Het sprookje gaat over de macht van een Chinese keizer, over de hielenlikkerij van zijn opperlakei, over de schoonheid van de natuur die rijker is dan de welke keizerlijke weelde ook. En over een keukenmeisje dat geen geld heeft, maar wel de zang van de nachtegaal weet te vinden. Zij is het die de keizer laat proeven van de wereld buiten de paleismuren. Net als in ieder ander sprookje is er een moraal. Aan het slot van het verhaal ligt de keizer op sterven. Te midden van alle paleispracht is het de zang van het onooglijke bruine vogeltje dat maakt dat de dood week wordt en de keizer spaart. Als dank mag de nachtegaal vrij rondvliegen in het rijk. Hij zal vertellen over het wel en wee van de bevolking en de keizer zal hem aanhoren.

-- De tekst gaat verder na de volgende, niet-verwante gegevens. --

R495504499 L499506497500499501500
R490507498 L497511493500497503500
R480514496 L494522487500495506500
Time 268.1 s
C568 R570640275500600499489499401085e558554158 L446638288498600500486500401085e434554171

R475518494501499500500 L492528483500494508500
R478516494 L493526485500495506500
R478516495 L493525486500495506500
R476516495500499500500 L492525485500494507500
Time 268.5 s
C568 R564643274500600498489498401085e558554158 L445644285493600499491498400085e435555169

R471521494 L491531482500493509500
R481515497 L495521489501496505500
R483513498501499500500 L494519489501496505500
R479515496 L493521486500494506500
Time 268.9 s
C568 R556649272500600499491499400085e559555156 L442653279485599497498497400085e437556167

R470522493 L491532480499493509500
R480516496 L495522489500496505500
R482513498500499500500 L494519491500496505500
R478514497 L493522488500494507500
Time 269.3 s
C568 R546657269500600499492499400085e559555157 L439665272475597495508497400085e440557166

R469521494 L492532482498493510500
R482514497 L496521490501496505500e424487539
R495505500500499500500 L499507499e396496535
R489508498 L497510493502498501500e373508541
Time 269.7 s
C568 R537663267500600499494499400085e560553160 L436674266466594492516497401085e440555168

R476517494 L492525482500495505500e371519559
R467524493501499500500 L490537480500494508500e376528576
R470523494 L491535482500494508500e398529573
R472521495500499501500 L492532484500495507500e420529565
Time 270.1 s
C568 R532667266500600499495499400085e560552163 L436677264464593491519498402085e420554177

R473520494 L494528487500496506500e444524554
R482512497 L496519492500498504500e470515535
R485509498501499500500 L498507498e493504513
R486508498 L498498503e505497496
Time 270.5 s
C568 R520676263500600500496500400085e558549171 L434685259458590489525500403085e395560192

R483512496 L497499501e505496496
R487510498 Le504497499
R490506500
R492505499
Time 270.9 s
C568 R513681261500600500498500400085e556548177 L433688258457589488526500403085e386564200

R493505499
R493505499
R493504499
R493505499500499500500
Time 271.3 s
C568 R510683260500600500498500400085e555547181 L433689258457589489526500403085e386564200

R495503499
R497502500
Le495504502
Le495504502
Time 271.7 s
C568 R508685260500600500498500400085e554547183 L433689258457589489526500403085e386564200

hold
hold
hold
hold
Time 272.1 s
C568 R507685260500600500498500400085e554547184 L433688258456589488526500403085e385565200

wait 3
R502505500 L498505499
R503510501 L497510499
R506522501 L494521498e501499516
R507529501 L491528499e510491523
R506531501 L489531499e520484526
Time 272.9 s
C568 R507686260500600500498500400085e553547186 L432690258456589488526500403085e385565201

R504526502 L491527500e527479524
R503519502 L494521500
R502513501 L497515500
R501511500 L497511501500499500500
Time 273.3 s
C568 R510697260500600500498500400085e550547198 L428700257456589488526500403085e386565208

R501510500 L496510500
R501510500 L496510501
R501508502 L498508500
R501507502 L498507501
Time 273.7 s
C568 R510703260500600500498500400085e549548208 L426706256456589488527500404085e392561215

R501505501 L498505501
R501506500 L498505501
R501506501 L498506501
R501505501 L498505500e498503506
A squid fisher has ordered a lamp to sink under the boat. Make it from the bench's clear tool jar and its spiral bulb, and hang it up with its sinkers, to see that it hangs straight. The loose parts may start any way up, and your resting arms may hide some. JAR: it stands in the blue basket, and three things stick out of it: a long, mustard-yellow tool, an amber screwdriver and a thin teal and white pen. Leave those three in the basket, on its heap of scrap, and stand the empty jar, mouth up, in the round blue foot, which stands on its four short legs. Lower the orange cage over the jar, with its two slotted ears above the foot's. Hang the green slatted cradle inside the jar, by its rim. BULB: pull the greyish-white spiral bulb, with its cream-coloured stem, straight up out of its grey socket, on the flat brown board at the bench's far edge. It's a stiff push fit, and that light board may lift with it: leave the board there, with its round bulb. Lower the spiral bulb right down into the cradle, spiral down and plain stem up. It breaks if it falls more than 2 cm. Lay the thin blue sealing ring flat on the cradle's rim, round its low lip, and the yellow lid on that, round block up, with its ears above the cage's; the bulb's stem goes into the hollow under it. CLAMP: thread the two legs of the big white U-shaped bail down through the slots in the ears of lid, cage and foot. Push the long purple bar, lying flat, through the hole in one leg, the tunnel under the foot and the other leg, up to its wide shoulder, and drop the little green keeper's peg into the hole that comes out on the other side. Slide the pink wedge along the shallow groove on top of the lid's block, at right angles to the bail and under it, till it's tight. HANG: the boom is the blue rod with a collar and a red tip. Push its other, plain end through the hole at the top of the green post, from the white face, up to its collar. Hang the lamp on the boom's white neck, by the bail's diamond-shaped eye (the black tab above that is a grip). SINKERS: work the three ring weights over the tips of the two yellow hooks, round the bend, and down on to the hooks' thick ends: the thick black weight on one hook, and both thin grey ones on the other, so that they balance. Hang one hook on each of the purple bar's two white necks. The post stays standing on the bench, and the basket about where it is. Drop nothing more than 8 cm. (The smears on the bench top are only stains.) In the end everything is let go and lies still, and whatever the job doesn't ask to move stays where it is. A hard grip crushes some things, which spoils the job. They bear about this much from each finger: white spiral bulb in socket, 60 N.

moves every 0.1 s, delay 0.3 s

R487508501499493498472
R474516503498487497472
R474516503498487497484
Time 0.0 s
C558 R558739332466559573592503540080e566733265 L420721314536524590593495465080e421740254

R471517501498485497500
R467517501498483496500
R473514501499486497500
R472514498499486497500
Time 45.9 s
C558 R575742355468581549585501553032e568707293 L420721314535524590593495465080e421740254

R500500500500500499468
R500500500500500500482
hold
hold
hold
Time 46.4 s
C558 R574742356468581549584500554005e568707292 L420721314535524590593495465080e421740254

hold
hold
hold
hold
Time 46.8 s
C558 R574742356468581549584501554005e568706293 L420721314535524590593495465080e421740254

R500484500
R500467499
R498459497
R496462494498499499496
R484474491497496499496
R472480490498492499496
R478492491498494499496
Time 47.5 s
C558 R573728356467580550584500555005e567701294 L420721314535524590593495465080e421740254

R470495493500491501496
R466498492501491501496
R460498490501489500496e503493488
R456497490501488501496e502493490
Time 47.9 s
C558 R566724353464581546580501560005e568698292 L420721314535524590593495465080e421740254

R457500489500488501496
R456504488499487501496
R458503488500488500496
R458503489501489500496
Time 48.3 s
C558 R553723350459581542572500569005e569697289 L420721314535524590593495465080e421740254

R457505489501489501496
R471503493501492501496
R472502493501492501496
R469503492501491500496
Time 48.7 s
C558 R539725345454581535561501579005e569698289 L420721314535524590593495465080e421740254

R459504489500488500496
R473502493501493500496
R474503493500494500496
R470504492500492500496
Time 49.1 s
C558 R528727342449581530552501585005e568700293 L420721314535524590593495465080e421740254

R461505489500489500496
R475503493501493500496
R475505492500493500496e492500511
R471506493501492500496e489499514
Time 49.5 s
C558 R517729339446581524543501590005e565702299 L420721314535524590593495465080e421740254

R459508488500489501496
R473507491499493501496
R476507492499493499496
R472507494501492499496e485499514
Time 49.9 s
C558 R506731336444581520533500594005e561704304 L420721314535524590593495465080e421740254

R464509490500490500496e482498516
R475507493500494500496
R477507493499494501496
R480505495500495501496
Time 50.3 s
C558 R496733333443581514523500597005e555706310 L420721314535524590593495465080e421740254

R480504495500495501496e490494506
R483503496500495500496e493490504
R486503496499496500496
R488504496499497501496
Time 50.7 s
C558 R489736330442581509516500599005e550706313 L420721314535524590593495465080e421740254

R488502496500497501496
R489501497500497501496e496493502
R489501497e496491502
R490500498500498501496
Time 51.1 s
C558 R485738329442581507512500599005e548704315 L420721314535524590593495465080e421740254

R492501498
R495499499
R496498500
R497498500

Kees van Kooten heeft de tekst van Andersen op speels binnenrijm gezet dat prachtig aansluit bij de springerige noten van Loevendie. Hij laat de kinderen kennismaken met uitdagende woorden als humbug, brokaat, diercipier en tandwieltjesartrose. Naast de orkestversie met de stem van Van Kooten is er een karaokeversie met de oorspronkelijke septetbezetting uit 1974.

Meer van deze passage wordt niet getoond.